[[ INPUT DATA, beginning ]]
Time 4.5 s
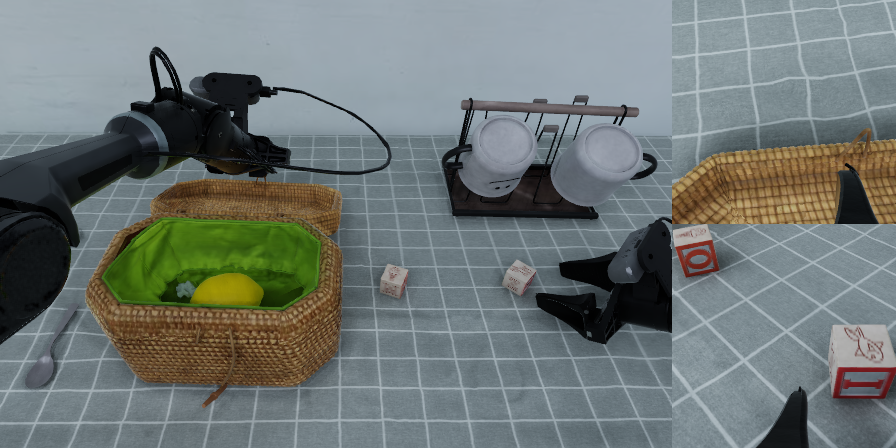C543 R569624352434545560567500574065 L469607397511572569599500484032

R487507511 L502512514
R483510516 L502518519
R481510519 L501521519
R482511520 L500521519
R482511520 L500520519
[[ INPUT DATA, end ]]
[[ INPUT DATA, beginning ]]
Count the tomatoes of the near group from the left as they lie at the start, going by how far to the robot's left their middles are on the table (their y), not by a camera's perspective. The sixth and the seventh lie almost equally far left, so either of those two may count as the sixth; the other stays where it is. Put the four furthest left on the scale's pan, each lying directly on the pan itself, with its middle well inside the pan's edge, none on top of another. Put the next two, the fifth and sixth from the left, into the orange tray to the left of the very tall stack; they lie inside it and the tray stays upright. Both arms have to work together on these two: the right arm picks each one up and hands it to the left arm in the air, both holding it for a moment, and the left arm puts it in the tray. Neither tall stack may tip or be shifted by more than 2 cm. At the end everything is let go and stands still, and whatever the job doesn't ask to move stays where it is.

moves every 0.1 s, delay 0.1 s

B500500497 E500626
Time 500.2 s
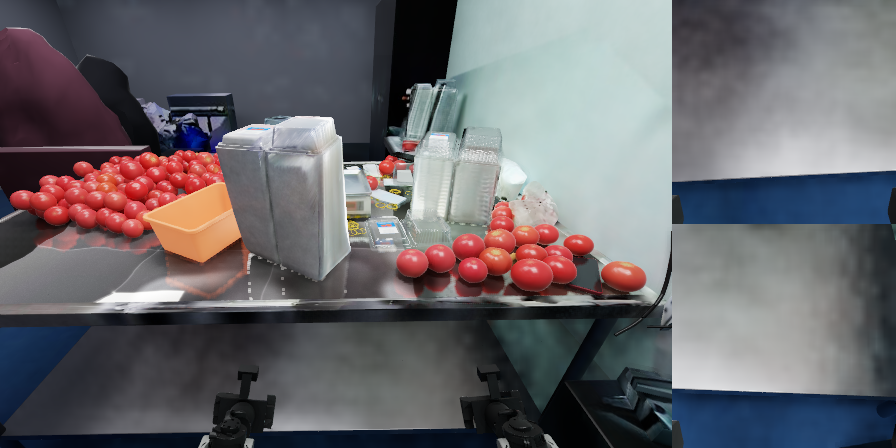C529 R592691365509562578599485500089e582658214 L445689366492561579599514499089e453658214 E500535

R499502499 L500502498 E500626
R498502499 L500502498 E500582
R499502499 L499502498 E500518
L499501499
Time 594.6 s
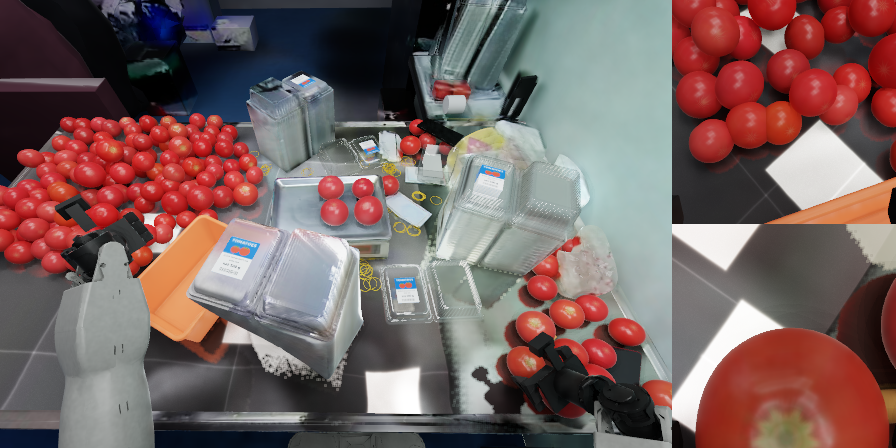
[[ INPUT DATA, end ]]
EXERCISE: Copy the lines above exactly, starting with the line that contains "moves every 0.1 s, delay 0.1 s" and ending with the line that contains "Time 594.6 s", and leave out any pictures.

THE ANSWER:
moves every 0.1 s, delay 0.1 s

B500500497 E500626
Time 500.2 s
C529 R592691365509562578599485500089e582658214 L445689366492561579599514499089e453658214 E500535

R499502499 L500502498 E500626
R498502499 L500502498 E500582
R499502499 L499502498 E500518
L499501499
Time 594.6 s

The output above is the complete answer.